US 11,704,313 B1
Parallel branch operation using intermediary nodes
Asha Andrade, Saratoga, CA (US); Tingting Bao, San Jose, CA (US); Vanco Buca, San Jose, CA (US); Weichao Duan, Cupertino, CA (US); Anuradha Pariti, San Jose, CA (US); and Xiaowei Wang, Santa Clara, CA (US)
Assigned to Splunk Inc., San Francisco, CA (US)
Filed by Splunk Inc., San Francisco, CA (US)
Filed on Oct. 19, 2020, as Appl. No. 17/74,236.
Int. Cl.

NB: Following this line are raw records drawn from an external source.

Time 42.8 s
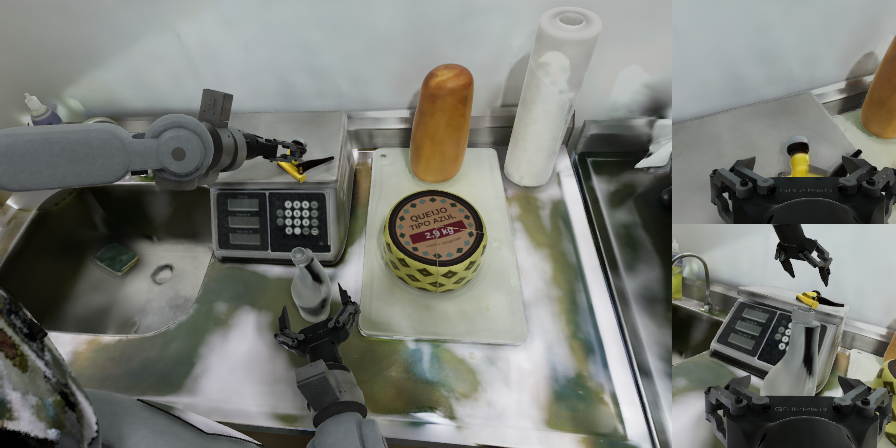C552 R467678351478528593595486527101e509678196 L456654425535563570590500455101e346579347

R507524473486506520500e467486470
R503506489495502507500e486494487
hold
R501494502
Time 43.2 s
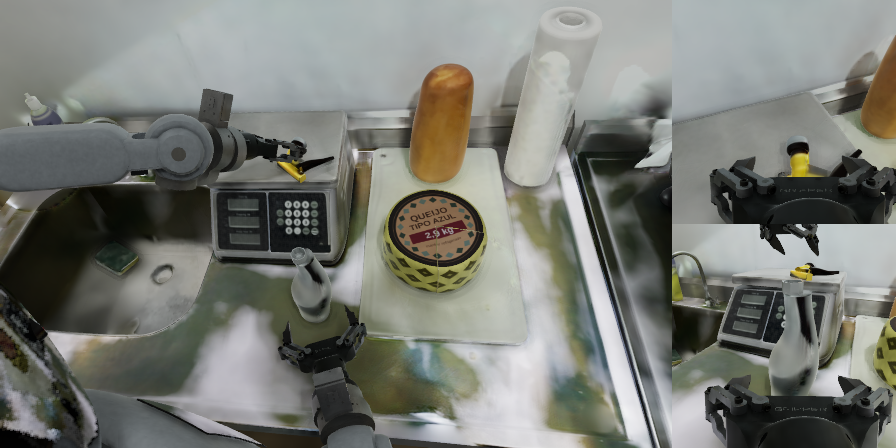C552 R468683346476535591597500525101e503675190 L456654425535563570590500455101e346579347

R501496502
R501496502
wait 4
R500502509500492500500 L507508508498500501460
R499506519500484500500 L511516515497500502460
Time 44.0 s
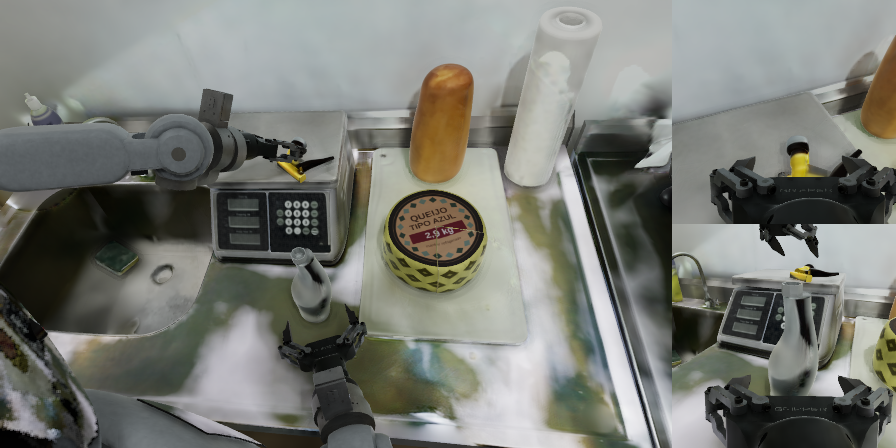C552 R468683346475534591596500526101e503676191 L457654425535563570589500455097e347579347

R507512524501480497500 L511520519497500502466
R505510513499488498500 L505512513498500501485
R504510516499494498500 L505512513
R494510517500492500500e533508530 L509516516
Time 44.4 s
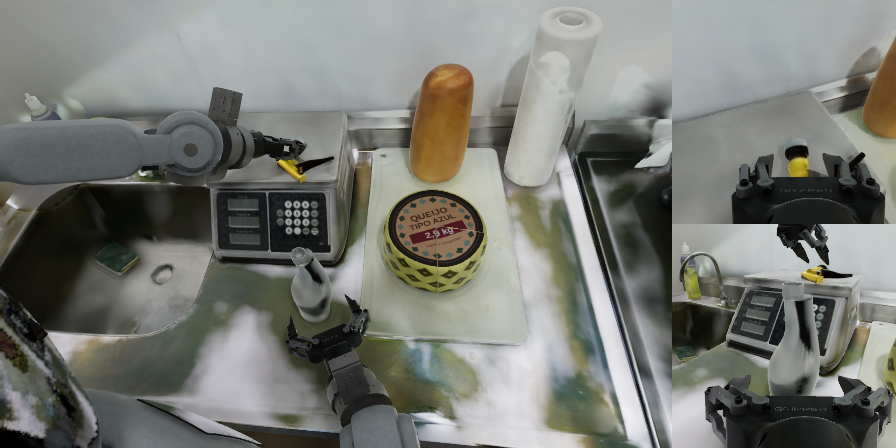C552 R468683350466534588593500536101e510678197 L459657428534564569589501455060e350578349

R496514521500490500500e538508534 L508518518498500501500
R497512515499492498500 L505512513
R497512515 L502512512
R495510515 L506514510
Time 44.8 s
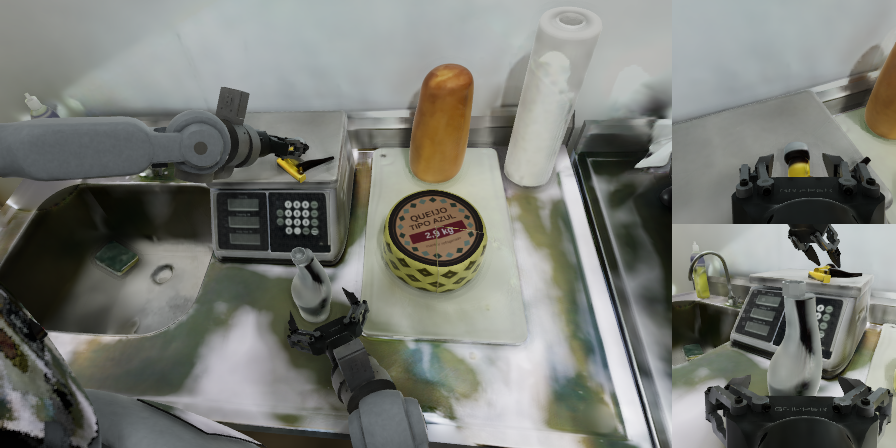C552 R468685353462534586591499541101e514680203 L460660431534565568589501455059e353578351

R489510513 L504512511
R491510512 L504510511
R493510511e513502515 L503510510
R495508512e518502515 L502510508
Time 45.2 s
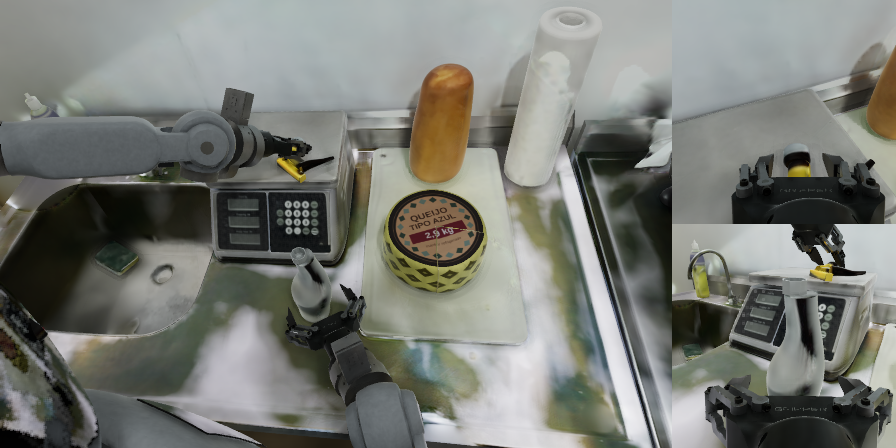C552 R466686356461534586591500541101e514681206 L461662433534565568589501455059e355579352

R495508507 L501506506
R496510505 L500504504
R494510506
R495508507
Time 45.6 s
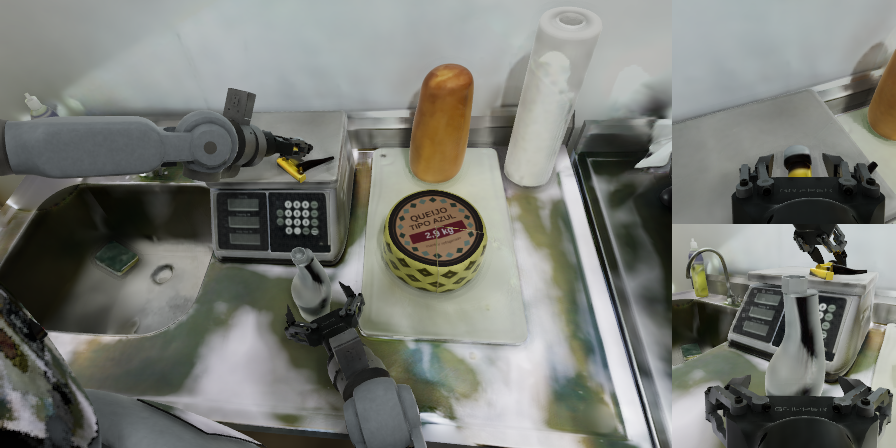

G06F 16/2453 (2019.01)
CPC G06F 16/24535 (2019.01) [G06F 16/24532 (2019.01); G06F 16/24537 (2019.01)] 20 Claims
OG exemplary drawing
 
1. A method, comprising:
receiving a query at a search head of a data intake and query system;
parsing the query;
based on parsing the query:
determining that the query includes a join command to join a first set of data and a second set of data, and
in response to determining that the query includes the join command, identifying a first portion of the query as a first subquery and a second portion of the query as a second subquery, wherein the first subquery corresponds to the first set of data and the second subquery corresponds to the second set of data;
identifying at least a first search node and a second search node of a plurality of search nodes instantiated within the data intake and query system based on determining that the query includes the join command;
generating instructions for a first intermediary node of the data intake and query system to combine partial results of the first subquery and the second subquery as at least part of a join operation;
generating instructions to concurrently transmit each of the first subquery and the second subquery to each of the first search node and the second search node;
executing the query, wherein executing the query includes communicating the instructions for the first intermediary node to the first intermediary node and concurrently transmitting each of the first subquery and the second subquery to each of the first search node and the second search node,
wherein each of the first search node and the second search node concurrently executes each of the first subquery and the second subquery,
wherein each of the first search node and the second search node identifies respective first partial results based on execution of the first subquery and respective second partial results based on execution of the second subquery,
wherein each of the first search node and the second search node provides the respective first partial results and the respective second partial results to the first intermediary node,
wherein the first intermediary node concurrently receives the respective first partial results and the respective second partial results from each of the first search node and the second search node, and combines the respective first partial results and the respective second partial results from each of the first search node and the second search node as at least part of the join operation, and communicates results of the join operation to at least one of a second intermediary node or the search head; and
receiving, at the search head, results of the query from at least one of the first intermediary node, the second intermediary node, or another intermediary node.